You then call nc run as:

nc run -v 5 -C mycalibre -C mycalibre2 -e BASE -J jeffjob -dp 4 vovparallel clone sleep 1

This results in the primary job having the jobclass "mycalibre_a" and the resources "RAM/200 CORES/2" while the secondary jobs have a jobclass of "mycalibre_b" and the resources "RAM/400 CORES/4".

Distributed Parallel Slot Timeout

With all of the methods described above, each partial job waits a finite amount of time for all other components to show up . If the time elapses, then the partial job gives up, fails, and returns the slot to the farm. The wait time is 30 seconds by default, but this may be larger if the farm is heavily loaded. The wait time can be specified using the dpwait option.
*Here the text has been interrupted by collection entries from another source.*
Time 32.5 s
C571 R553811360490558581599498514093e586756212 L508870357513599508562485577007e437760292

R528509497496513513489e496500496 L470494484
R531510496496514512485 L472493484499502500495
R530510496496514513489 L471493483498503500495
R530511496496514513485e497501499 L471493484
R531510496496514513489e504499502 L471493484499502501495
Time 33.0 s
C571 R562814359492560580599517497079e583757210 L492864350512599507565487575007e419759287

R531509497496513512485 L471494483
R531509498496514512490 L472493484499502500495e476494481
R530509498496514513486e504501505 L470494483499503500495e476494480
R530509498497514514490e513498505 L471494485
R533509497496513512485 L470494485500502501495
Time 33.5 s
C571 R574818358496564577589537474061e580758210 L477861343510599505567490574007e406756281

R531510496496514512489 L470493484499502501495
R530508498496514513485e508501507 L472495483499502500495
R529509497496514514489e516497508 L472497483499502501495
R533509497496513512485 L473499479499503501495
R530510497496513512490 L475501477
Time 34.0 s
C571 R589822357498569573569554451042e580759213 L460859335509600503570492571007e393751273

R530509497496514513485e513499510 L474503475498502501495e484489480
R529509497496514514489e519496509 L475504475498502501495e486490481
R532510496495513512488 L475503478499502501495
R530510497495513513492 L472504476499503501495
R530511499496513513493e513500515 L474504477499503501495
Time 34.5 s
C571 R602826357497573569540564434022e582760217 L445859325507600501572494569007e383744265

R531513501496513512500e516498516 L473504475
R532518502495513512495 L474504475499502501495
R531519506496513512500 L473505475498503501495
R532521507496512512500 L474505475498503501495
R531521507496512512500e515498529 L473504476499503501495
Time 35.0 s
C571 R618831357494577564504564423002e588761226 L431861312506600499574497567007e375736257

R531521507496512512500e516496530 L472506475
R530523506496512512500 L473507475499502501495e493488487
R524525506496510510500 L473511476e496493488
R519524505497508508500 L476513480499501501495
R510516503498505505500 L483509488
Regardless of the specified wait time, there is a maximum wait time (default 30 mins) that can be specified by manually setting the Distributed Parallel_WAIT_MAX property on the job. Use the P option with nc run, such as

-P DP_WAIT_MAX=12.0

vovparallel Clone

An example of a script used with vovparallel clone is available in $VOVDIR/training/vnc/simple_dp_script.csh.

#!/bin/csh -f
#
# Example of a script to be used with  vovparallel clone.
# 
# Example of usage:
# % nc run -dp 4 simple_dp_script.csh
#

set sleepTime = 30
if ( $#argv > 1 ) then
   set sleepTime = $1
endif

# Each application has its own way to determine a rendezvous port.
# In this example, it is a fixed port.
set APPLICATION_PORT = 2345

if ( ! $?VOV_DP_RANK ) then
    echo "ERROR: Variable VOV_DP_RANK not defined."
    echo "       This script needs to be run with vovparallel clone ..."
    exit 0
endif

echo "Hello! I am component $VOV_DP_RANK"
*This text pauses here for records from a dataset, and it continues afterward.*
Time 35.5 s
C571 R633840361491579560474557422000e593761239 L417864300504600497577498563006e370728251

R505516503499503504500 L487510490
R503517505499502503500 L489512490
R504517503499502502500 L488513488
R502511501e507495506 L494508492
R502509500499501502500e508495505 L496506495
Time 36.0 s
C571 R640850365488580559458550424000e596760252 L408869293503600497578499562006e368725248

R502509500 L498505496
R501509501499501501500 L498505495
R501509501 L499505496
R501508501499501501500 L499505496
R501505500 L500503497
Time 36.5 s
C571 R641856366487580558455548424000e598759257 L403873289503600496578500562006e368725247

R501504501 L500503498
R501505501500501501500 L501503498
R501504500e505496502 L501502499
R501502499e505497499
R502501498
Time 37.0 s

if ( $VOV_DP_RANK == 1 ) then
    echo "This is the master. "
    echo "This should open a socket for communication e.g. $APPLICATION_PORT"
    set DP_HOSTS      = `vovprop GET $VOV_DP_TOPJOBID DP_HOSTS`
    echo $DP_HOSTS
    sleep $sleepTime
else 
    echo "This is the tasker"
    set DP_HOSTS      = `vovprop GET $VOV_DP_TOPJOBID DP_HOSTS`
    set masterHost = $DP_HOSTS[1]
    echo "This should communicate with master through ${masterHost}:$APPLICATION_PORT"
    sleep $sleepTime

endif

exit 0

A more advanced script to use with vovparallel clone is available in $VOVDIR/eda/MentorGraphics/vovcalibremt.

OpenMPI Support

If you have an application that uses OpenMPI, you can submit it as a Distribute Parallel application (options -dp, -dpres, etc.) and you need to use the wrapper "vovmpirun".
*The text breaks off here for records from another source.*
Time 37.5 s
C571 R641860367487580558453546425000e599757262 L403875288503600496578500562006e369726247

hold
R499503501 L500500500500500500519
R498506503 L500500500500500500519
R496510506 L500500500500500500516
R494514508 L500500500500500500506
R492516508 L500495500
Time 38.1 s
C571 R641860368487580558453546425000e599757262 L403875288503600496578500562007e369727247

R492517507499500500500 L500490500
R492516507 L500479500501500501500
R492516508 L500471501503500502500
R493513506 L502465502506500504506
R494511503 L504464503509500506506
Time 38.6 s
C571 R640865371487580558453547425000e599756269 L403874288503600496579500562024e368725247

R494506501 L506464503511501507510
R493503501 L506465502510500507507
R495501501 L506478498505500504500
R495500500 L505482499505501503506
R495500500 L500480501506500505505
For example, if you want the application to run with N components (possibly on different hosts), you can submit it with:

% nc run -dp <N>  vovmpirun ./path/to/application

Note: This support relies on the fact that OpenMPI uses ssh to start orted on the remote hosts. OpenMPI is forced to use $VOVDIR/hidden_mpi/ssh.